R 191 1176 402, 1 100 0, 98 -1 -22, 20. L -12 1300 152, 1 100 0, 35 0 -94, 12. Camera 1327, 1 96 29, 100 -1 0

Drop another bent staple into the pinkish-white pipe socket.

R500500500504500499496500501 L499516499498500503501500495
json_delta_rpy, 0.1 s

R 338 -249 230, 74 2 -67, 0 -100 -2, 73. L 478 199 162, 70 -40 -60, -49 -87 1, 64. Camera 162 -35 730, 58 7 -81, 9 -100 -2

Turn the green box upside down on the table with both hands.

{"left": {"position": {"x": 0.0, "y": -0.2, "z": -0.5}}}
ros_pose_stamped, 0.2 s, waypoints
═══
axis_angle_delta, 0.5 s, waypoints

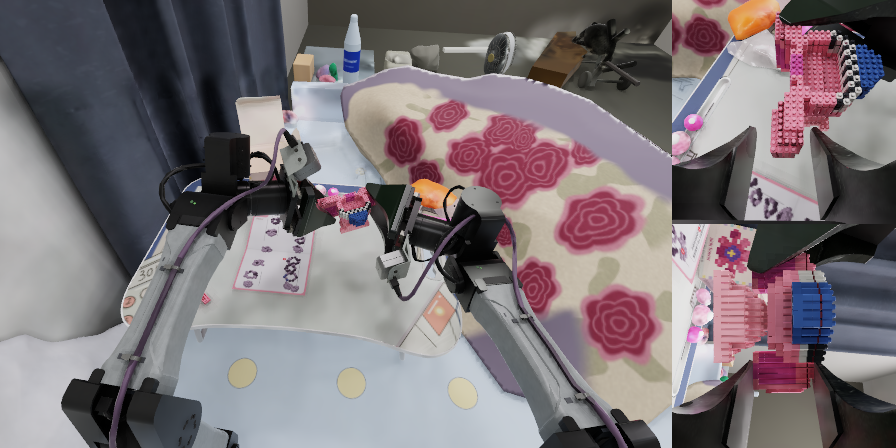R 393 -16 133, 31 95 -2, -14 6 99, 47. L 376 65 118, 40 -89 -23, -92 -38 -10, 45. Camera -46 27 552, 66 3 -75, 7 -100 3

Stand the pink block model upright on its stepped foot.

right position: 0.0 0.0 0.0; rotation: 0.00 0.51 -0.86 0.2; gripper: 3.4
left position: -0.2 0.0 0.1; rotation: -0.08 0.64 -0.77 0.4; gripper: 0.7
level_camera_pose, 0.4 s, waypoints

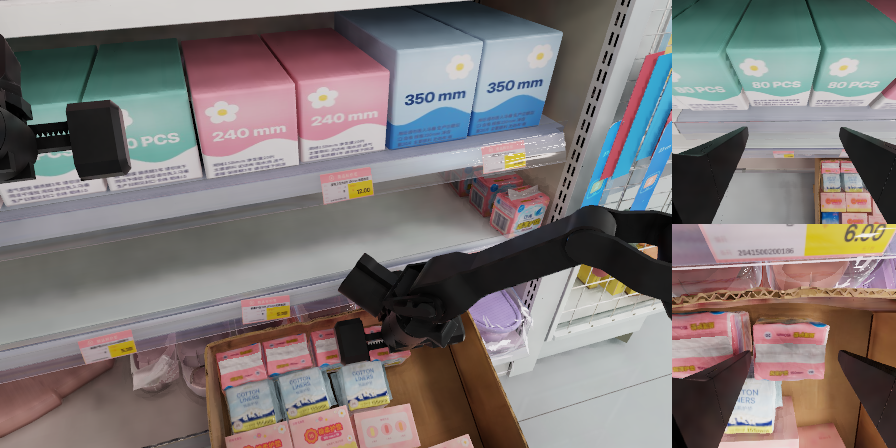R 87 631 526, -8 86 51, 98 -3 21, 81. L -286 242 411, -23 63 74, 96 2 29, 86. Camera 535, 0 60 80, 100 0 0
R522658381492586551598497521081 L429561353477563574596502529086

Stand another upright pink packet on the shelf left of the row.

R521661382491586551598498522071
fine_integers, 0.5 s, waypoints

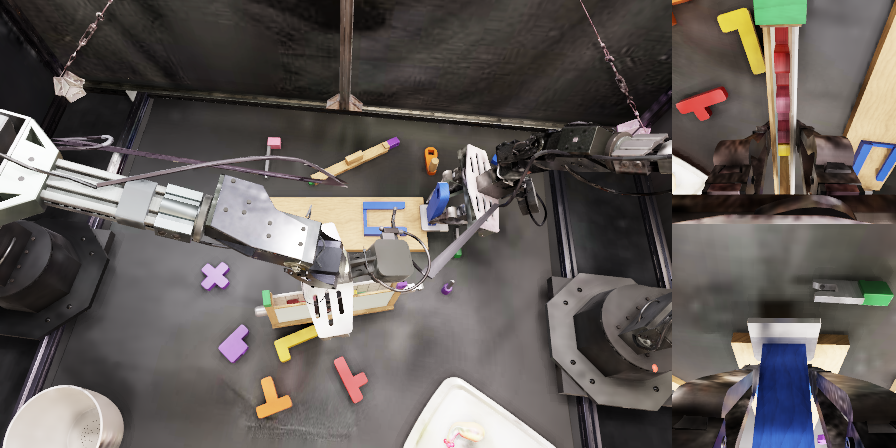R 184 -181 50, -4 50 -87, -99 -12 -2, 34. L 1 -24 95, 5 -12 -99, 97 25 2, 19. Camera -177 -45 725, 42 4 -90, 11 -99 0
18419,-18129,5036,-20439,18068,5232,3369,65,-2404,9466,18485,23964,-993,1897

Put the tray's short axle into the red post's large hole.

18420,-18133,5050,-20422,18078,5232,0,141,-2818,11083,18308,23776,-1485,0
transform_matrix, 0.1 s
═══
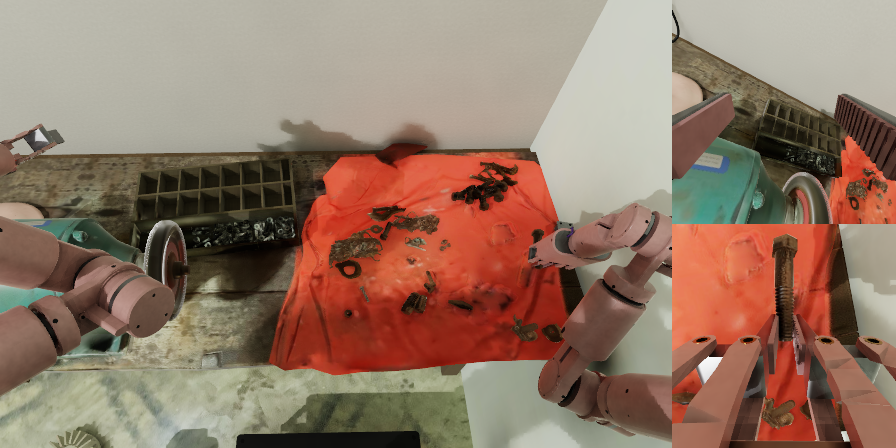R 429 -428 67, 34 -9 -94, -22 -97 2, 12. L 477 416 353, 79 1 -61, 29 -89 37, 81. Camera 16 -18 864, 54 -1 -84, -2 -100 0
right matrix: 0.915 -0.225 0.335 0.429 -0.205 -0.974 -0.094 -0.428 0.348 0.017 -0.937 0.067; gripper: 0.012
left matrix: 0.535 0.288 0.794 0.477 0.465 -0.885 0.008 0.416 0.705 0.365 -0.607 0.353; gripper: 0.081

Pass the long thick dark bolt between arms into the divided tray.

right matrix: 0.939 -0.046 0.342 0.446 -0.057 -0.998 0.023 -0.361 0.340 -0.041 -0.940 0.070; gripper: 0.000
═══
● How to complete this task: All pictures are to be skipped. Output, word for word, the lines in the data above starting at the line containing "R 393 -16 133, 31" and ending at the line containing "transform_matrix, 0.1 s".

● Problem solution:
R 393 -16 133, 31 95 -2, -14 6 99, 47. L 376 65 118, 40 -89 -23, -92 -38 -10, 45. Camera -46 27 552, 66 3 -75, 7 -100 3

Stand the pink block model upright on its stepped foot.

right position: 0.0 0.0 0.0; rotation: 0.00 0.51 -0.86 0.2; gripper: 3.4
left position: -0.2 0.0 0.1; rotation: -0.08 0.64 -0.77 0.4; gripper: 0.7
level_camera_pose, 0.4 s, waypoints

R 87 631 526, -8 86 51, 98 -3 21, 81. L -286 242 411, -23 63 74, 96 2 29, 86. Camera 535, 0 60 80, 100 0 0
R522658381492586551598497521081 L429561353477563574596502529086

Stand another upright pink packet on the shelf left of the row.

R521661382491586551598498522071
fine_integers, 0.5 s, waypoints

R 184 -181 50, -4 50 -87, -99 -12 -2, 34. L 1 -24 95, 5 -12 -99, 97 25 2, 19. Camera -177 -45 725, 42 4 -90, 11 -99 0
18419,-18129,5036,-20439,18068,5232,3369,65,-2404,9466,18485,23964,-993,1897

Put the tray's short axle into the red post's large hole.

18420,-18133,5050,-20422,18078,5232,0,141,-2818,11083,18308,23776,-1485,0
transform_matrix, 0.1 s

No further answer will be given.